[−][src]Function onednn_sys::dnnl_vanilla_rnn_backward_desc_init
pub unsafe extern "C" fn dnnl_vanilla_rnn_backward_desc_init(
rnn_desc: *mut dnnl_rnn_desc_t,
prop_kind: dnnl_prop_kind_t,
activation: dnnl_alg_kind_t,
direction: dnnl_rnn_direction_t,
src_layer_desc: *const dnnl_memory_desc_t,
src_iter_desc: *const dnnl_memory_desc_t,
weights_layer_desc: *const dnnl_memory_desc_t,
weights_iter_desc: *const dnnl_memory_desc_t,
bias_desc: *const dnnl_memory_desc_t,
dst_layer_desc: *const dnnl_memory_desc_t,
dst_iter_desc: *const dnnl_memory_desc_t,
diff_src_layer_desc: *const dnnl_memory_desc_t,
diff_src_iter_desc: *const dnnl_memory_desc_t,
diff_weights_layer_desc: *const dnnl_memory_desc_t,
diff_weights_iter_desc: *const dnnl_memory_desc_t,
diff_bias_desc: *const dnnl_memory_desc_t,
diff_dst_layer_desc: *const dnnl_memory_desc_t,
diff_dst_iter_desc: *const dnnl_memory_desc_t,
flags: c_uint,
alpha: f32,
beta: f32
) -> dnnl_status_t
Initializes a descriptor for vanilla RNN backward propagation primitive.
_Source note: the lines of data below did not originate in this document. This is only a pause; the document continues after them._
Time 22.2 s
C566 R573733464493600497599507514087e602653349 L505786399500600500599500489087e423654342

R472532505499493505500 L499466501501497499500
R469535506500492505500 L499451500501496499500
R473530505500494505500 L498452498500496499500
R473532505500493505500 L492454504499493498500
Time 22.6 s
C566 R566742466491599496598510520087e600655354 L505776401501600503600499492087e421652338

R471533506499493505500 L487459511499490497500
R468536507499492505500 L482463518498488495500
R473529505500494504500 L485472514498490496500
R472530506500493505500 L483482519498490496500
The following arguments may either be @c NULL or point to a zero memory descriptor:
- @p src_iter_desc together with @p diff_src_iter_desc,
- @p bias_desc together with @p diff_bias_desc,
- @p dst_iter_desc together with @p diff_dst_iter_desc.
This would then indicate that the RNN backward propagation primitive should not use the respective data and should use zero values instead.
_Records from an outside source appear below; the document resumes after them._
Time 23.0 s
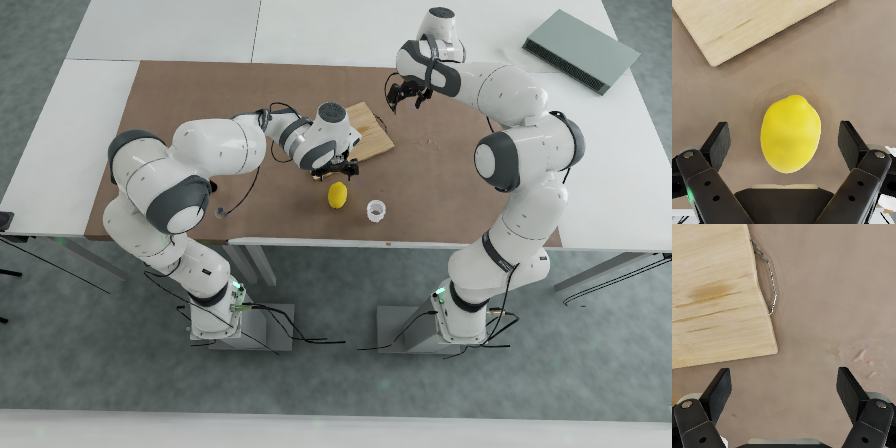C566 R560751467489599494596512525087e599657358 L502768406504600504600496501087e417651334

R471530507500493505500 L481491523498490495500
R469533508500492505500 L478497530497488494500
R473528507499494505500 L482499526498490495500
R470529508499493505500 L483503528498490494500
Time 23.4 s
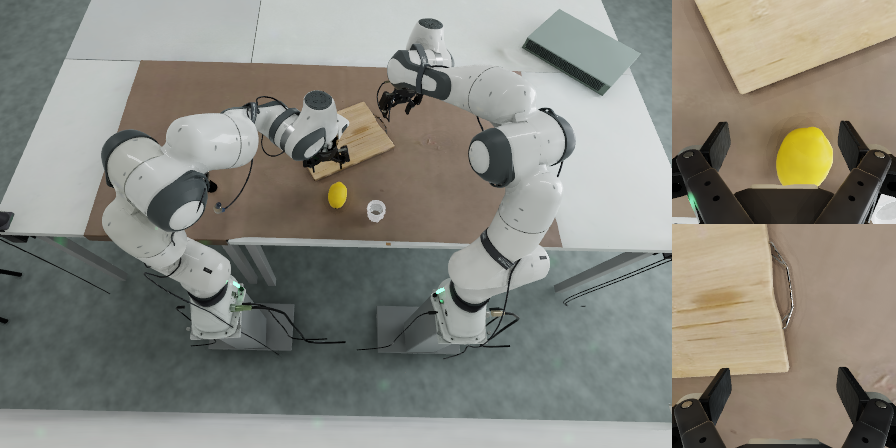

@note All memory descriptors can be initialized with #dnnl_format_tag_any or with format_kind set to #dnnl_format_kind_any.
@param rnn_desc Output descriptor for vanilla RNN primitive. @param prop_kind Propagation kind. Must be #dnnl_backward. @param activation Activation kind. Possible values are #dnnl_eltwise_relu, #dnnl_eltwise_tanh or #dnnl_eltwise_logistic. @param direction RNN direction. See @ref dnnl_rnn_direction_t for more info. @param src_layer_desc Memory descriptor for the input vector. @param src_iter_desc Memory descriptor for the input recurrent hidden state vector. @param weights_layer_desc Memory descriptor for the weights applied to the layer input. @param weights_iter_desc Memory descriptor for the weights applied to the recurrent input. @param bias_desc Bias memory descriptor. @param dst_layer_desc Memory descriptor for the output vector. @param dst_iter_desc Memory descriptor for the output recurrent hidden state vector. @param diff_src_layer_desc Memory descriptor for the diff of input vector. @param diff_src_iter_desc Memory descriptor for the diff of input recurrent hidden state vector. @param diff_weights_layer_desc Memory descriptor for the diff of weights applied to the layer input. @param diff_weights_iter_desc Memory descriptor for the diff of weights applied to the recurrent input. @param diff_bias_desc Diff bias memory descriptor. @param diff_dst_layer_desc Memory descriptor for the diff of output vector. @param diff_dst_iter_desc Memory descriptor for the diff of output recurrent hidden state vector. @param flags Unused. @param alpha Negative slope if activation is #dnnl_eltwise_relu. @param beta Unused. @returns #dnnl_success on success and a status describing the error otherwise.